Tried that and it sped things up a tiny bit (though that's actually the wrong direction in terms of reconciling with #93).

Results: ~100 microseconds per generate() call before the patch, ~113 microseconds after

(compared to 110 and 120 during previous test with Drupal::url())

Overall makes sense to me that it's similar (since Drupal::url() and $url_generator->generate() are both wrappers around basically the same thing).

David_Rothstein’s picture

Oh also, all my tests were done on a fresh install using the Minimal profile, if it matters.

catch’s picture

Title: Integrate CSRF link token directly into routing system » Change notice: Integrate CSRF link token directly into routing system
Priority: Normal » Major
Status: Reviewed & tested by the community » Active

OK I'm still not happy about the performance hit here, but since this is going to end up contributing to making the CSRF tokens (and hence the HTML for those links) cacheable that seems a reasonable trade-off - I'm about to implement that for a 7.x site and there's no clean way to do it.

Committed/pushed to 8.x. Will need a change notice.

damiankloip’s picture

Created a change notice for the csrf token usage, shall we create a new notice or add to existing path subscriber ones for the outbound route subscriber stuff?

https://drupal.org/node/2133117

jibran’s picture

I think we should add example of dynamic value token as well.

andypost’s picture

Status: Active » Needs review
FileSize
489 bytes

Better to fix the typo

webchick’s picture

Committed and pushed to 8.x.

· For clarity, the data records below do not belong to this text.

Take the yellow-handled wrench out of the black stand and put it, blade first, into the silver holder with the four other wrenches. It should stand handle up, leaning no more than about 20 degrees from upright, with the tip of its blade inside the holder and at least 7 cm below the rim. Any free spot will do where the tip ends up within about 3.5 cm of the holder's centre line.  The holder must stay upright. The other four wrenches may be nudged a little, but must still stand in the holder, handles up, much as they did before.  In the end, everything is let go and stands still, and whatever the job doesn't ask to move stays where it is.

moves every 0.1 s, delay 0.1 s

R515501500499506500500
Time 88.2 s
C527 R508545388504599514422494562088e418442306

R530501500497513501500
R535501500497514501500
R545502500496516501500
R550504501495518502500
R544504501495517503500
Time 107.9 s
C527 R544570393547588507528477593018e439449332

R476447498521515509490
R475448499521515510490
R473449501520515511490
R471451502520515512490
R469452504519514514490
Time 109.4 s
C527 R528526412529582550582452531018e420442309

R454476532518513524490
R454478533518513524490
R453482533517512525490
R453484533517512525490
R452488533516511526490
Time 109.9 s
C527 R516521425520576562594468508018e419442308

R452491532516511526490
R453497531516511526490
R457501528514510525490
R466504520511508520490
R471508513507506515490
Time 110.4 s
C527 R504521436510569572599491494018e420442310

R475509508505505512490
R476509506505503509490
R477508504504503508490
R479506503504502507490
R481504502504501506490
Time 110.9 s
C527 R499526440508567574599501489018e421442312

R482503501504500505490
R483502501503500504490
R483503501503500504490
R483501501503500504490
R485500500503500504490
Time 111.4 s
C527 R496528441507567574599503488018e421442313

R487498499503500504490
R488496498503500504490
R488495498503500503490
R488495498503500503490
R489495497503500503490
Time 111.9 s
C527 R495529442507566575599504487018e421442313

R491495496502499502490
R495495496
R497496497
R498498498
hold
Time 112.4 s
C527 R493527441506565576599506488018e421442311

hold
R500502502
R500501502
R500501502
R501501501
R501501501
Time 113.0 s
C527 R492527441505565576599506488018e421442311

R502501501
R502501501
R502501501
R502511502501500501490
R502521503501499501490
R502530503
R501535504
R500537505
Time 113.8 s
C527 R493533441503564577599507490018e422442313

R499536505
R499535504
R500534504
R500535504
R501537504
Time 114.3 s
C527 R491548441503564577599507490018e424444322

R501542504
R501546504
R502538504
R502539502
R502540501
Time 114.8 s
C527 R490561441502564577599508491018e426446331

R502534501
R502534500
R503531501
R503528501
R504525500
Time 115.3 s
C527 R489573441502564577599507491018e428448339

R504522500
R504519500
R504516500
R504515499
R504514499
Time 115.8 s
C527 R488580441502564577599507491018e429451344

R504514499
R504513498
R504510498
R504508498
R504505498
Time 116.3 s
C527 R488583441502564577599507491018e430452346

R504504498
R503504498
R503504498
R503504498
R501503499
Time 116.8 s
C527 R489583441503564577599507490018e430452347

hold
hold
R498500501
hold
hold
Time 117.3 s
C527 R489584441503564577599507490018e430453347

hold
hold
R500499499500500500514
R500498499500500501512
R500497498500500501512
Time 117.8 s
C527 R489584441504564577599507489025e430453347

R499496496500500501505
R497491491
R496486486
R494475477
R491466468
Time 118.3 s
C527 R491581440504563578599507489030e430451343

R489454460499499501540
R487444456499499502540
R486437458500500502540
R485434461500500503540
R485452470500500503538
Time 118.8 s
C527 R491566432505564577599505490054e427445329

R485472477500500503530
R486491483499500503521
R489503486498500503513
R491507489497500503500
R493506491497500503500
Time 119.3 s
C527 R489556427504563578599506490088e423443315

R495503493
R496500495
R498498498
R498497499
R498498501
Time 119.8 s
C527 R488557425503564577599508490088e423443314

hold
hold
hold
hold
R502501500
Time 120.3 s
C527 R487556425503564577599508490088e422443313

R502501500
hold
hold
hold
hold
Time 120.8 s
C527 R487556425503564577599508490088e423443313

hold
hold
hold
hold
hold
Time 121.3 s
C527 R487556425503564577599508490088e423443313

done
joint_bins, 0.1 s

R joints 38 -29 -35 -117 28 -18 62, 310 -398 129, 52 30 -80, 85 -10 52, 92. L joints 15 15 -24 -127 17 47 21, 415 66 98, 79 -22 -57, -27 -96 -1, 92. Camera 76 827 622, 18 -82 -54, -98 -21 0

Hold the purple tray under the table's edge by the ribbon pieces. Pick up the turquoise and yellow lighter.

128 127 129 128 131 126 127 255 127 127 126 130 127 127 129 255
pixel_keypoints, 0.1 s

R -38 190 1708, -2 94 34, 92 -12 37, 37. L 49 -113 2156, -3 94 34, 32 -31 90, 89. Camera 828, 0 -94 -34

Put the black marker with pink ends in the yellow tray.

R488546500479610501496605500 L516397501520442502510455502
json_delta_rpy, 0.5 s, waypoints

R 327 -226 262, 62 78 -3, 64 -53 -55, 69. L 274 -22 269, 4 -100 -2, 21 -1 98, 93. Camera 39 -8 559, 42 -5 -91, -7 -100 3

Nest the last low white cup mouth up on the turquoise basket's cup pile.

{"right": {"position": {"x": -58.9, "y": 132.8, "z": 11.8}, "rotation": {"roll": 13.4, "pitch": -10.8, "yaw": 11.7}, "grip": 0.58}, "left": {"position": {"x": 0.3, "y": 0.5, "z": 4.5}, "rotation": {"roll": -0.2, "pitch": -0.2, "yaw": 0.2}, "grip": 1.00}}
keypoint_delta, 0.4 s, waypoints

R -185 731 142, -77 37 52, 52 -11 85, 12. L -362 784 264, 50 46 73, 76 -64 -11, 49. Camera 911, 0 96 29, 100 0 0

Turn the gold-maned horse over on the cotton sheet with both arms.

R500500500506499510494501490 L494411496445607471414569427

Thanks!

I think "needs review" is still appropriate for the change notice..?

xjm’s picture

Issue tags: +Needs change record
damiankloip’s picture

I created one of the CNs, but would like #2133439: Dynamically create token value string based on route path to get committed first, as that will change it slightly anyway.

webchick’s picture

Title: Change notice: Integrate CSRF link token directly into routing system » Change notice+docs: Integrate CSRF link token directly into routing system
Issue tags: +Needs documentation

Let's make sure we also make sure to document when to use this new property and why in the routing system docs

damiankloip’s picture

Added something for that to the bottom of https://drupal.org/node/2122195, check it out.

andypost’s picture

https://drupal.org/node/2133117 should be updated too

damiankloip’s picture

Updated that.

Crell’s picture

Title: Change notice+docs: Integrate CSRF link token directly into routing system » Integrate CSRF link token directly into routing system
Status: Needs review » Fixed
Issue tags: -Needs change record, -Needs documentation

I added a note to the docs about the token only working when using the generator. Otherwise I think we're done. Thanks all!

damiankloip’s picture

Oh yeah, that.. Good call!

Status: Fixed » Closed (fixed)

Automatically closed - issue fixed for 2 weeks with no activity.